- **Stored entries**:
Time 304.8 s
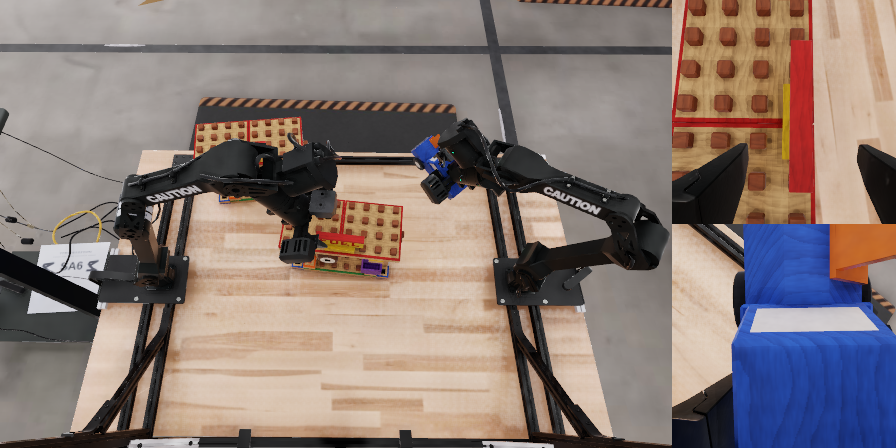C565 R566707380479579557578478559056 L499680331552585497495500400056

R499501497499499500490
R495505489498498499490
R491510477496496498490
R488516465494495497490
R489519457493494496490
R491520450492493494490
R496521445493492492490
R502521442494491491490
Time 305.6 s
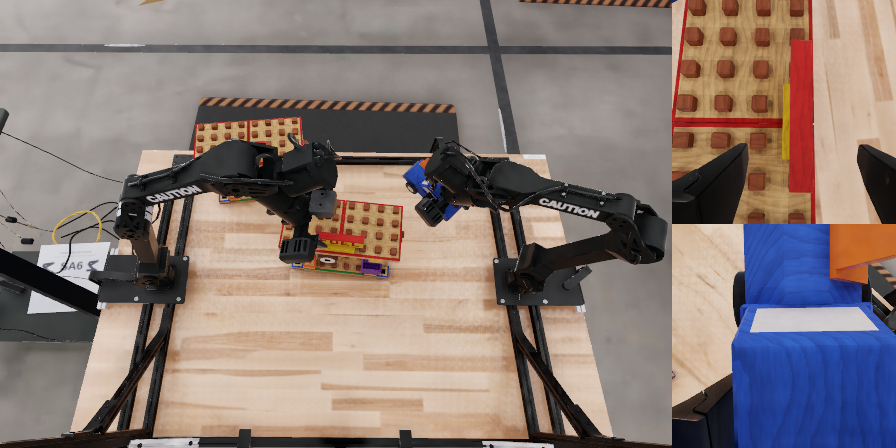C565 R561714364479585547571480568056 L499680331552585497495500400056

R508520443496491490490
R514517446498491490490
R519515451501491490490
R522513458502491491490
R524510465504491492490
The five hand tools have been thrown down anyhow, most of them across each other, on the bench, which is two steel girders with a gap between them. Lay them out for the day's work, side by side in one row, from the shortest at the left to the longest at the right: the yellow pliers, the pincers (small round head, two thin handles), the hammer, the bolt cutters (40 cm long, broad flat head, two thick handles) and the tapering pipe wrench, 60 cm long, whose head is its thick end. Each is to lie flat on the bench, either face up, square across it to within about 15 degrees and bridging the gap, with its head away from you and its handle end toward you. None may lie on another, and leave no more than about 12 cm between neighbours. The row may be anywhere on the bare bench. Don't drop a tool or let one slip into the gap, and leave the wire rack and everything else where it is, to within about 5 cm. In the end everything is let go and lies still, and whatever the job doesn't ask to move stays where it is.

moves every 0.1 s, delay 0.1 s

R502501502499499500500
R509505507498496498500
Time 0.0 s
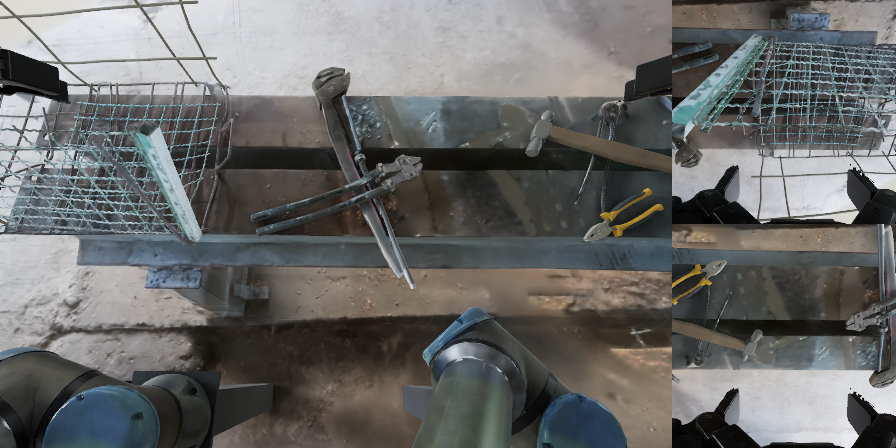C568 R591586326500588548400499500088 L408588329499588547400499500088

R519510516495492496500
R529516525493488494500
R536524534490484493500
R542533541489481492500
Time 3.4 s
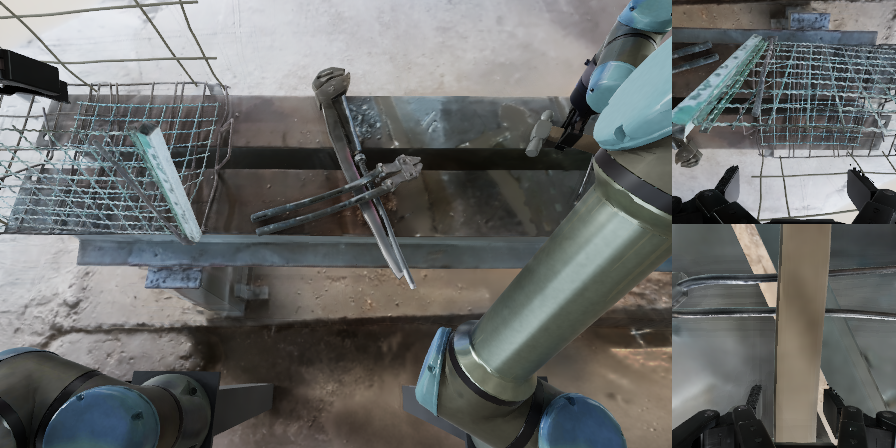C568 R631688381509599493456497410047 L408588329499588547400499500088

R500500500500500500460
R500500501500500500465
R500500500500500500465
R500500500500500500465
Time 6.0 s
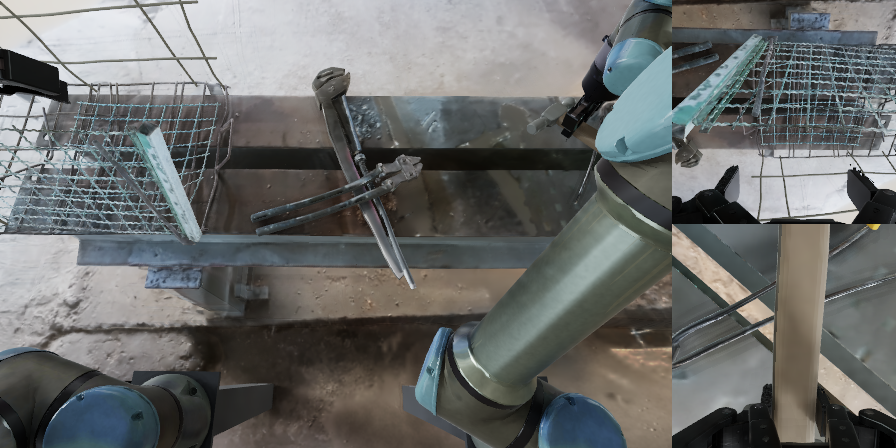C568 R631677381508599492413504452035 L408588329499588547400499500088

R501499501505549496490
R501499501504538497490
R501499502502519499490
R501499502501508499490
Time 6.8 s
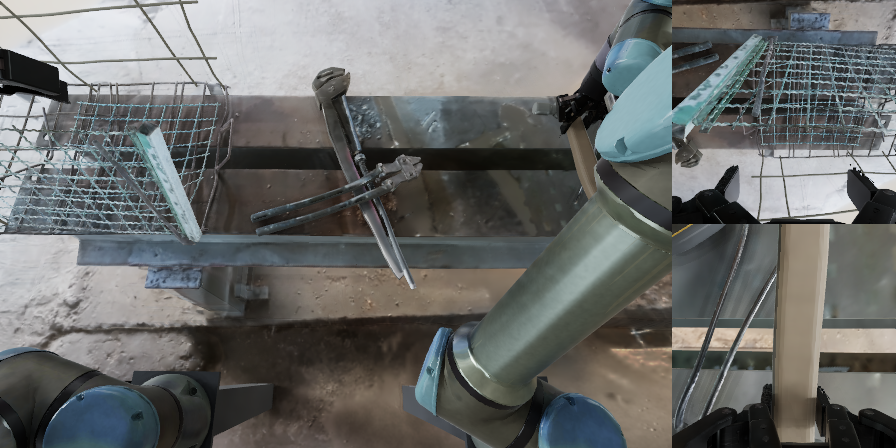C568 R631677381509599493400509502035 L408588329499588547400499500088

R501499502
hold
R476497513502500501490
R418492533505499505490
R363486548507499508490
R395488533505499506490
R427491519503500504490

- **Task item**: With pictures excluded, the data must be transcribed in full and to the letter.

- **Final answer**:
Time 304.8 s
C565 R566707380479579557578478559056 L499680331552585497495500400056

R499501497499499500490
R495505489498498499490
R491510477496496498490
R488516465494495497490
R489519457493494496490
R491520450492493494490
R496521445493492492490
R502521442494491491490
Time 305.6 s
C565 R561714364479585547571480568056 L499680331552585497495500400056

R508520443496491490490
R514517446498491490490
R519515451501491490490
R522513458502491491490
R524510465504491492490
The five hand tools have been thrown down anyhow, most of them across each other, on the bench, which is two steel girders with a gap between them. Lay them out for the day's work, side by side in one row, from the shortest at the left to the longest at the right: the yellow pliers, the pincers (small round head, two thin handles), the hammer, the bolt cutters (40 cm long, broad flat head, two thick handles) and the tapering pipe wrench, 60 cm long, whose head is its thick end. Each is to lie flat on the bench, either face up, square across it to within about 15 degrees and bridging the gap, with its head away from you and its handle end toward you. None may lie on another, and leave no more than about 12 cm between neighbours. The row may be anywhere on the bare bench. Don't drop a tool or let one slip into the gap, and leave the wire rack and everything else where it is, to within about 5 cm. In the end everything is let go and lies still, and whatever the job doesn't ask to move stays where it is.

moves every 0.1 s, delay 0.1 s

R502501502499499500500
R509505507498496498500
Time 0.0 s
C568 R591586326500588548400499500088 L408588329499588547400499500088

R519510516495492496500
R529516525493488494500
R536524534490484493500
R542533541489481492500
Time 3.4 s
C568 R631688381509599493456497410047 L408588329499588547400499500088

R500500500500500500460
R500500501500500500465
R500500500500500500465
R500500500500500500465
Time 6.0 s
C568 R631677381508599492413504452035 L408588329499588547400499500088

R501499501505549496490
R501499501504538497490
R501499502502519499490
R501499502501508499490
Time 6.8 s
C568 R631677381509599493400509502035 L408588329499588547400499500088

R501499502
hold
R476497513502500501490
R418492533505499505490
R363486548507499508490
R395488533505499506490
R427491519503500504490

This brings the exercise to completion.